Indicator enrichment
This matter does not require too much attention given that indicator enrichment is the most common scenario for the use of network graph analysis in the cybersecurity world: there is one indicator at the input and a set of linked indicators at the output.
Pattern identification
Pattern identification is essential for effective threat hunting. Graphs help researchers not only find linked elements but also determine common features that characterise a given cybercrime group. Knowledge of such unique characteristics helps cybersecurity researchers identify attacker infrastructure at the preparation stage and without evidence confirming the attack, such as phishing emails or malware.
Why did we create our own network graph?
It is worth reiterating that we considered solutions designed by various companies with the view to adopting them as part of our work before we decided to create our own tool that would be capable of something no other solution could do. It took several years to develop it and we have since completely redesigned it, several times. Despite the considerable time it took us to create the network graph, we have no regrets: we have yet to find an analogue that meets all our expectations. Thanks to our own product, we eventually managed to solve all the problems detected in existing network graphs. Let's take a closer look to these problems:

How does our graph work?
To start using the network graph, an IP address, an email address, or an SSL certificate fingerprint should be typed in the search bar. Analysts can regulate three parameters: the timeframe, the number of steps, and the refine option.
The timeframe is a specific date or a period when the searched element was used for malicious purposes. If this parameter is not defined, the system will determine the period when this web resource was controlled by cybercriminals for the last time. For example, on 11 July, Eset released a report about Buhtrap using a zero-day exploit for cyberespionage. In its paper, the company also included six indicators of compromise. One of them ("secure-telemetry[.]net") was re-registered on 16 July. As a result, if you try to create a graph for the period after 16 July, the system will show irrelevant results. As soon as you specify that this domain was registered before that date, however, the graph reveals 126 new domains and 69 IP addresses that were not included in Eset report:








and others.

Apart from network indicators, we can also see links to malicious files related to this infrastructure and tags, which suggests that Meterpreter and AZORult were used.

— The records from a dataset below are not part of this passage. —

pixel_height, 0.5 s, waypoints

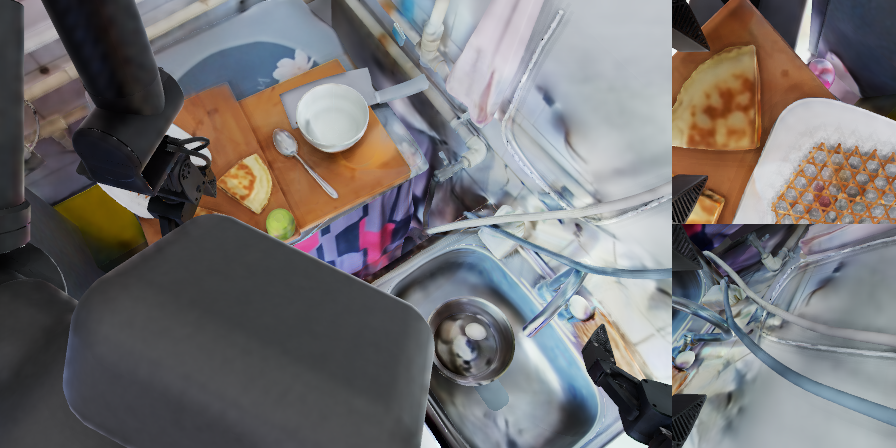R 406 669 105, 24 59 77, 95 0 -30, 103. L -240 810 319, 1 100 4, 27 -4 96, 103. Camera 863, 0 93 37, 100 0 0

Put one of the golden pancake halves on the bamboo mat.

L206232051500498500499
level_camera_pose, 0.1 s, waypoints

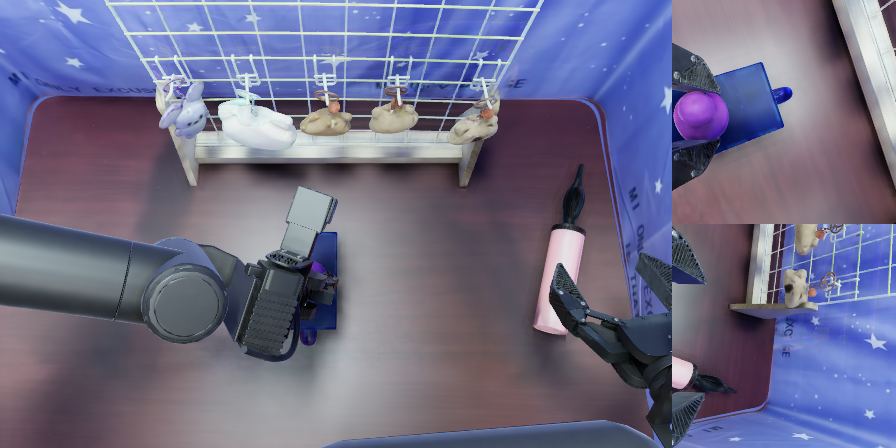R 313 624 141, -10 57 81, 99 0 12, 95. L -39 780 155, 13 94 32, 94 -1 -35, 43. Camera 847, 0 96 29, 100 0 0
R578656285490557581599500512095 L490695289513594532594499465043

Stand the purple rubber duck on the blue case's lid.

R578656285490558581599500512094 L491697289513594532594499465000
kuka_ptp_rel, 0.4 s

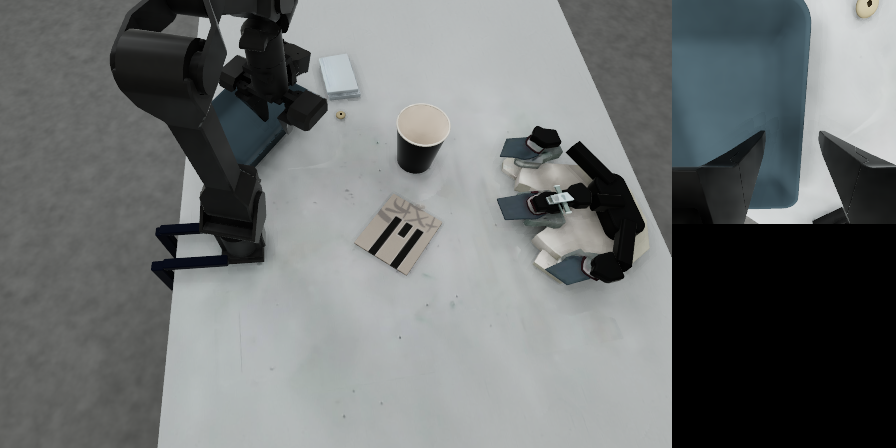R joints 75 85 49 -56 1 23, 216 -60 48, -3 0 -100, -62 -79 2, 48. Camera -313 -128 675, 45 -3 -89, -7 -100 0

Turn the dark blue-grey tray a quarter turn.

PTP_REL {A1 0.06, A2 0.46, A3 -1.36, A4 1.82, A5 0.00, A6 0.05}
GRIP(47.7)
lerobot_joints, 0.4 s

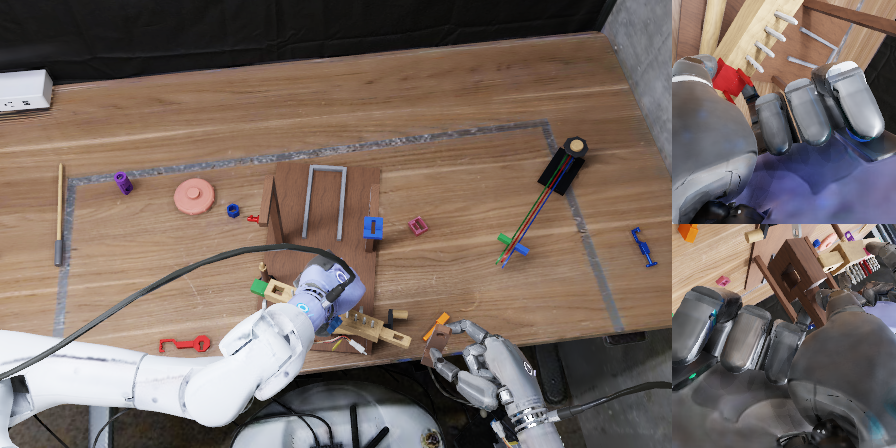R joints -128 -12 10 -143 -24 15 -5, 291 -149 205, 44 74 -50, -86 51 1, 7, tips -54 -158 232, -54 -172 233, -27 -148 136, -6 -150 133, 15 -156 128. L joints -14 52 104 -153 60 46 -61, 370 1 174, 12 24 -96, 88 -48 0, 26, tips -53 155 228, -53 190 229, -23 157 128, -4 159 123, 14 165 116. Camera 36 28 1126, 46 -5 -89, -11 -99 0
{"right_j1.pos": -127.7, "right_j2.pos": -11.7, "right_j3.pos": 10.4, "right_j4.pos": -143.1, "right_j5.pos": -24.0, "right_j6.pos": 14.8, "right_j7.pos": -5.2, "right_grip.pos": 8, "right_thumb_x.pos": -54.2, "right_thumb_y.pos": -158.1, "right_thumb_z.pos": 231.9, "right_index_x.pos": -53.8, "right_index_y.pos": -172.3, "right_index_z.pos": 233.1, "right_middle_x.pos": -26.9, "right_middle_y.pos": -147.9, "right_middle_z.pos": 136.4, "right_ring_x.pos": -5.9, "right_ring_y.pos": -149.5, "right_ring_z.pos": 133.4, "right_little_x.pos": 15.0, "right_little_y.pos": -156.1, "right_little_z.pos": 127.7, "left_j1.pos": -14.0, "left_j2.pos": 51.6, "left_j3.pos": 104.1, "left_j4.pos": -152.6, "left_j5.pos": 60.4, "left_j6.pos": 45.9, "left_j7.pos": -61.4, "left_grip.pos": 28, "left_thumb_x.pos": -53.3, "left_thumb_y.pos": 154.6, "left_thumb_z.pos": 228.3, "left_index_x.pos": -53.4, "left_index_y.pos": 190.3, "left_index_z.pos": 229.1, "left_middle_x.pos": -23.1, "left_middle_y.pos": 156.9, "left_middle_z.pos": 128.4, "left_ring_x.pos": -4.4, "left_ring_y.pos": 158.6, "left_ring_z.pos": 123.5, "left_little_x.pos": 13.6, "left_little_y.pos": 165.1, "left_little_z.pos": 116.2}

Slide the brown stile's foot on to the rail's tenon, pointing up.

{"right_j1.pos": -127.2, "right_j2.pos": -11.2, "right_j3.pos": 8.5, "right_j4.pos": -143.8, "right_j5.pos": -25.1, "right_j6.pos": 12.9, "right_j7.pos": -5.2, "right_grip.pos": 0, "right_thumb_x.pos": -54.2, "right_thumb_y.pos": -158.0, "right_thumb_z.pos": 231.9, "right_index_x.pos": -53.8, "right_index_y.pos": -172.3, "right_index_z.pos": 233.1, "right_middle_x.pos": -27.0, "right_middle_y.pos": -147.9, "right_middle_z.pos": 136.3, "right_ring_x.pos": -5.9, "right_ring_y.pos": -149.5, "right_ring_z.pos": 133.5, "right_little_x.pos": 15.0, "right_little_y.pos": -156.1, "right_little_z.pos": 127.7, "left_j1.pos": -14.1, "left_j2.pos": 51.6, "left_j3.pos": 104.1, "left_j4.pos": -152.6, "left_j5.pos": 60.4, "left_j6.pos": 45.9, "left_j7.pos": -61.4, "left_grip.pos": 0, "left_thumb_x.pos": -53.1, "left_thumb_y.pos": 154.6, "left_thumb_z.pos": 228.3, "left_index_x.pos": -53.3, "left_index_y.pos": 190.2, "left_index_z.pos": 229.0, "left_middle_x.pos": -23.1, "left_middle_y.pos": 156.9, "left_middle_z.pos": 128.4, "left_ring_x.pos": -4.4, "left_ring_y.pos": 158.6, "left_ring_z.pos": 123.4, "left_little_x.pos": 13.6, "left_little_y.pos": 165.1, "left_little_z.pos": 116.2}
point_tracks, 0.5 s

What makes graph analysis so convenient is the fact that all this information is obtained in just a second and it is no longer necessary to spend days analysing data. This can save much time during incident response, which is always crucial.

Number of steps
The default number of steps set in the settings is three. This means that the searched element will be connected with all the elements that have direct links to it and each new element will then be linked to other elements, which in turn will be linked to the third series of elements.

Let's take the example that does not relate to APT or zero-day exploits. The technological website Habr has recently published a story about cryptocurrency fraudulent schemes. In particular, the report mentioned the domain "themcx[.]co", which was used by cybercriminals to host what was disguised as Miner Coin Exchange, and "phone-lookup[.]xyz", used to attract traffic.

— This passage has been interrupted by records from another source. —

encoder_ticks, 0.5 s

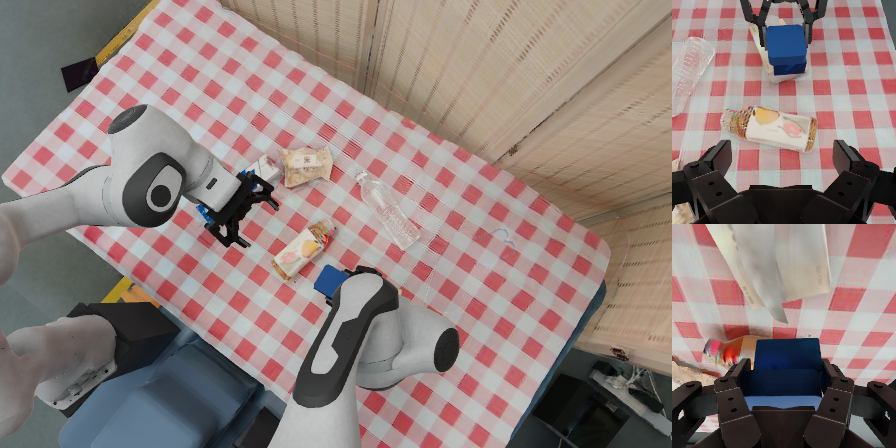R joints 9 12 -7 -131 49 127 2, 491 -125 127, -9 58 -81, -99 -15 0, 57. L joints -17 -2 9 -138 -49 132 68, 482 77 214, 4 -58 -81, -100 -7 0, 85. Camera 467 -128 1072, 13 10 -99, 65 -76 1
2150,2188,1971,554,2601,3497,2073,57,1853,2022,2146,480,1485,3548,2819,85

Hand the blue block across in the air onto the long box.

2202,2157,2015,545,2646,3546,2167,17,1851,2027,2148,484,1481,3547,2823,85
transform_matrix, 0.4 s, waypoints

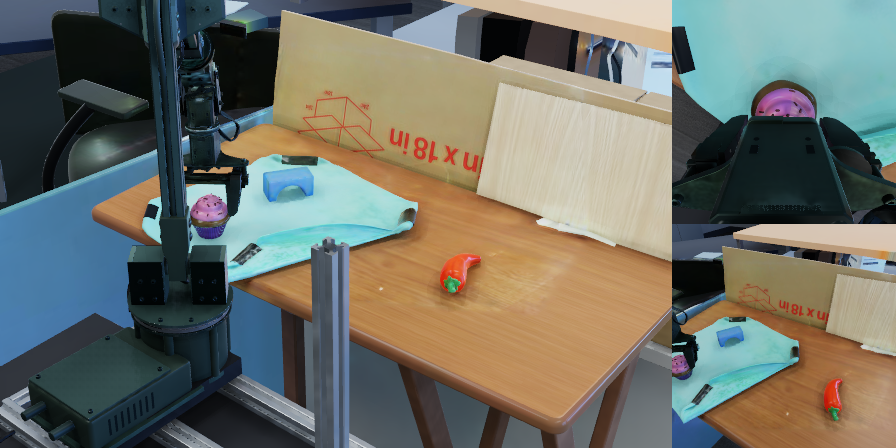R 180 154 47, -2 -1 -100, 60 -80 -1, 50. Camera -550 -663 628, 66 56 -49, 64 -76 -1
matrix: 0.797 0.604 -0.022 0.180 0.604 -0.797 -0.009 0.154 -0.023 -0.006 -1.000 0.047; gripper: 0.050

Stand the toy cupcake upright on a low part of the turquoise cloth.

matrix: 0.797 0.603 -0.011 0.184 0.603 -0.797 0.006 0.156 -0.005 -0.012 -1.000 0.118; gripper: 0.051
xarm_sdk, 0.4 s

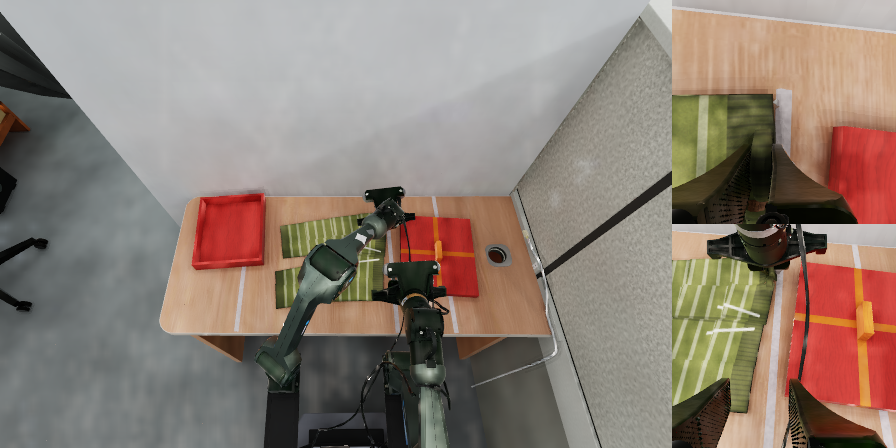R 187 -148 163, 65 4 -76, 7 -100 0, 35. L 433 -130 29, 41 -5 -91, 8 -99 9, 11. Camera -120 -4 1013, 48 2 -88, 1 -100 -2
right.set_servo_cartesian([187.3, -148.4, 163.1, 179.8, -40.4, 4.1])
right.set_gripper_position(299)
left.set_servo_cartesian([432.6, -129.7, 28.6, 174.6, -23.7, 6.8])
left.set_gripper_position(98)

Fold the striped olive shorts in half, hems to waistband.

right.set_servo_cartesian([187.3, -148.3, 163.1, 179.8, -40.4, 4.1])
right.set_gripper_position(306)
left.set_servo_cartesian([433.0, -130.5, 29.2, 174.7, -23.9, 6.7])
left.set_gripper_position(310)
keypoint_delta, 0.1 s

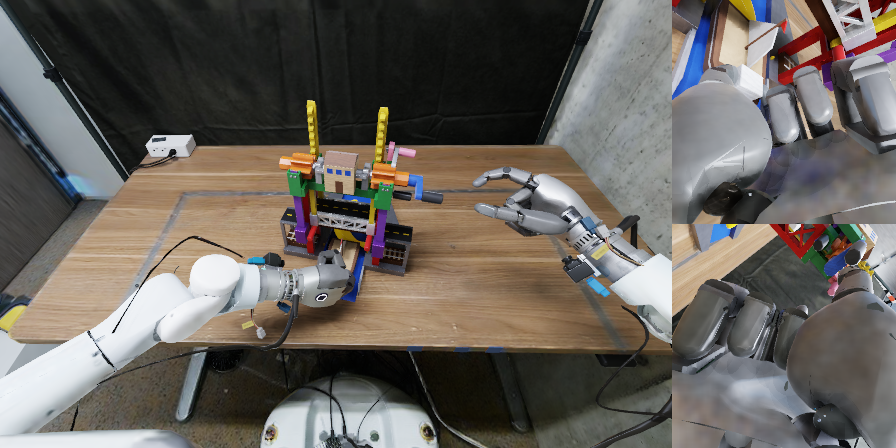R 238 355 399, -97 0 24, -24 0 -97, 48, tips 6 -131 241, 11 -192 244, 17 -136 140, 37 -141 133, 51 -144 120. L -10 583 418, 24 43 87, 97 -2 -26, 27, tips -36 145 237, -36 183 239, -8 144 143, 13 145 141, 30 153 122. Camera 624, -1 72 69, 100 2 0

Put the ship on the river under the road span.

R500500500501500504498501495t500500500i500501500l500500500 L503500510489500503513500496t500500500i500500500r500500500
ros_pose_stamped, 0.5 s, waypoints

The scheme used a large infrastructure to attract traffic to fraudulent websites. Group-IB decided to examine this infrastructure using a graph based on four steps. As a result, we obtained a graph with 230 domains and 39 IP addresses. We divided the domains into two groups: the first one for pages disguised as services linked to cryptocurrencies and the second for pages linked to generating traffic.
Refine option
In default settings, the refine option is active and removes all irrelevant elements from the graph. Coincidentally, it was used in all the above-mentioned examples. This begs an obvious question: how can we ensure that some crucial elements are not removed from the graph? Analysts who prefer creating graphs manually can turn "refine" off and use one step to build the graph. As a result, the analyst will be able to build the graph further and remove irrelevant elements from it.

The built graph has some additional tools, namely the "whois" change history, DNS, and open ports and services launched within.
Financial phishing

Group-IB has monitored the activities of an APT group that launched phishing attacks on clients of various banks for several years. The defining feature of this APT group was registering domains resembling real names of banks, while the phishing pages had similar interfaces. The pages differed from each other through bank names and logos.
In this case, automated graph network analysis greatly facilitated our work. Based on the domain "lloydsbnk-uk[.]com", we built a graph with three steps within seconds. The graph identified more than 250 malicious domains that the group had used since 2015. Some of the domains have been purchased by the banks, but their history shows that they used to belong to cybercriminals.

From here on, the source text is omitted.